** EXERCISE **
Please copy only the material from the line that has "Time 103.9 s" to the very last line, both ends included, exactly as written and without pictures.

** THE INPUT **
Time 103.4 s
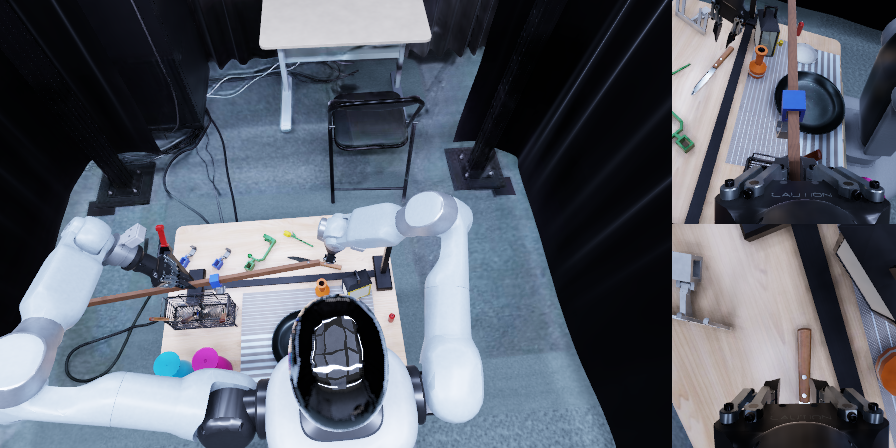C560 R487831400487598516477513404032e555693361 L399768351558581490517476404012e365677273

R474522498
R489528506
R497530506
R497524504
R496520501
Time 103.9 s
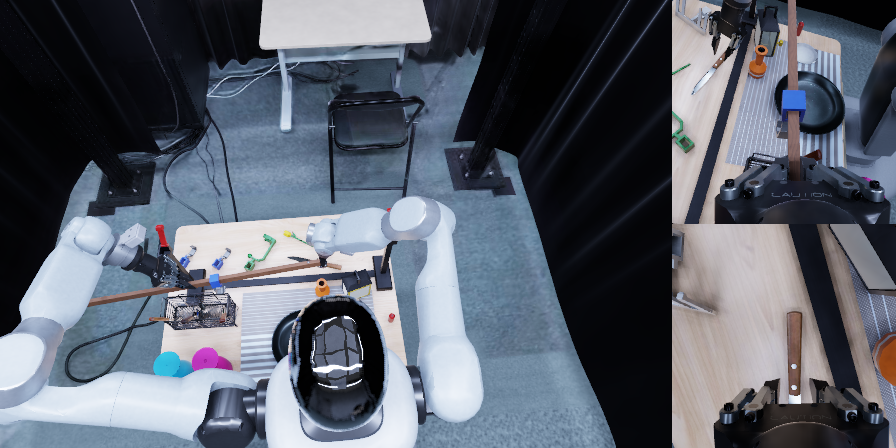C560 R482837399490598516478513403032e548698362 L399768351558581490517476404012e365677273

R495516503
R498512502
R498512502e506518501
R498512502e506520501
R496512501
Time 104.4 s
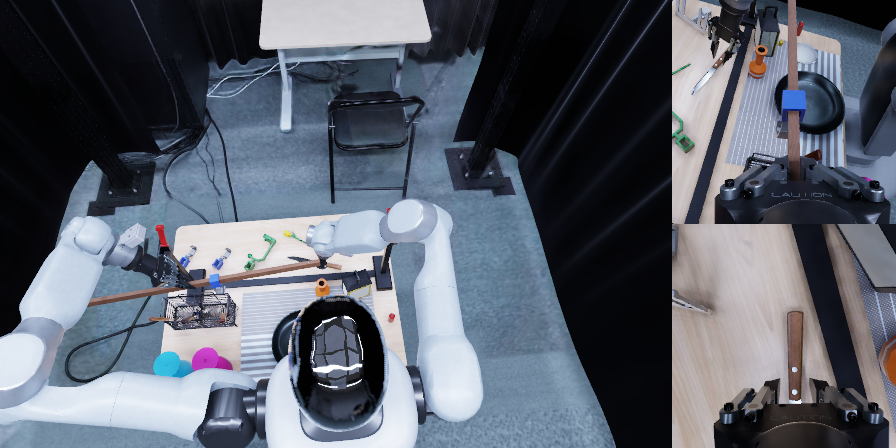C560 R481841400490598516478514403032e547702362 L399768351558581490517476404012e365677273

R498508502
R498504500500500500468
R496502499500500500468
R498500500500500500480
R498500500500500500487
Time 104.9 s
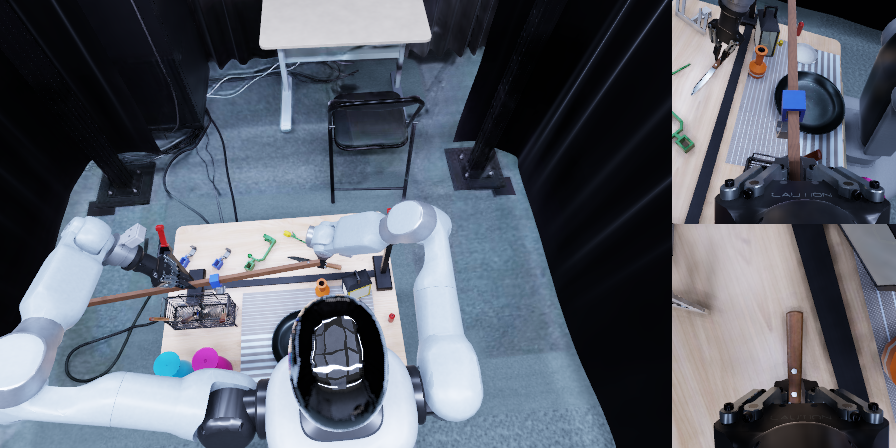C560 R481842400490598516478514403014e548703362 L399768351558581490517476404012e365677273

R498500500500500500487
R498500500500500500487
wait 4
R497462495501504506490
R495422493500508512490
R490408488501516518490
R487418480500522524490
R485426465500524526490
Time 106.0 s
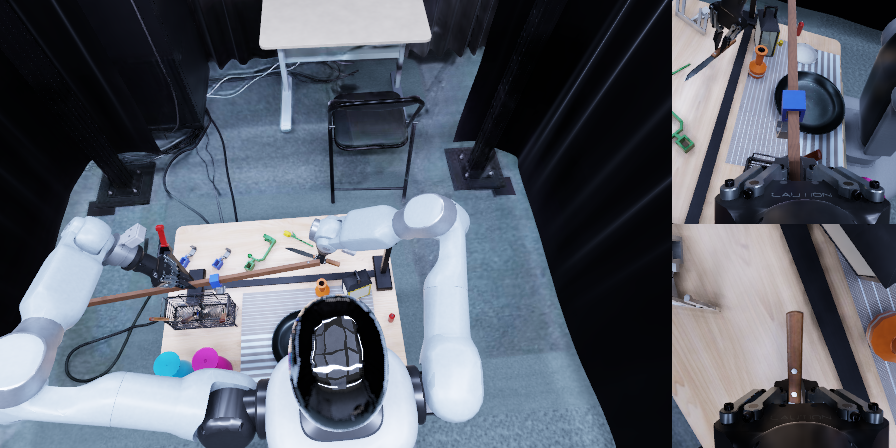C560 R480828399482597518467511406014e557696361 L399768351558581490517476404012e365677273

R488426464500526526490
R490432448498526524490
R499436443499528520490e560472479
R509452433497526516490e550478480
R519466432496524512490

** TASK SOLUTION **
Time 103.9 s
C560 R482837399490598516478513403032e548698362 L399768351558581490517476404012e365677273

R495516503
R498512502
R498512502e506518501
R498512502e506520501
R496512501
Time 104.4 s
C560 R481841400490598516478514403032e547702362 L399768351558581490517476404012e365677273

R498508502
R498504500500500500468
R496502499500500500468
R498500500500500500480
R498500500500500500487
Time 104.9 s
C560 R481842400490598516478514403014e548703362 L399768351558581490517476404012e365677273

R498500500500500500487
R498500500500500500487
wait 4
R497462495501504506490
R495422493500508512490
R490408488501516518490
R487418480500522524490
R485426465500524526490
Time 106.0 s
C560 R480828399482597518467511406014e557696361 L399768351558581490517476404012e365677273

R488426464500526526490
R490432448498526524490
R499436443499528520490e560472479
R509452433497526516490e550478480
R519466432496524512490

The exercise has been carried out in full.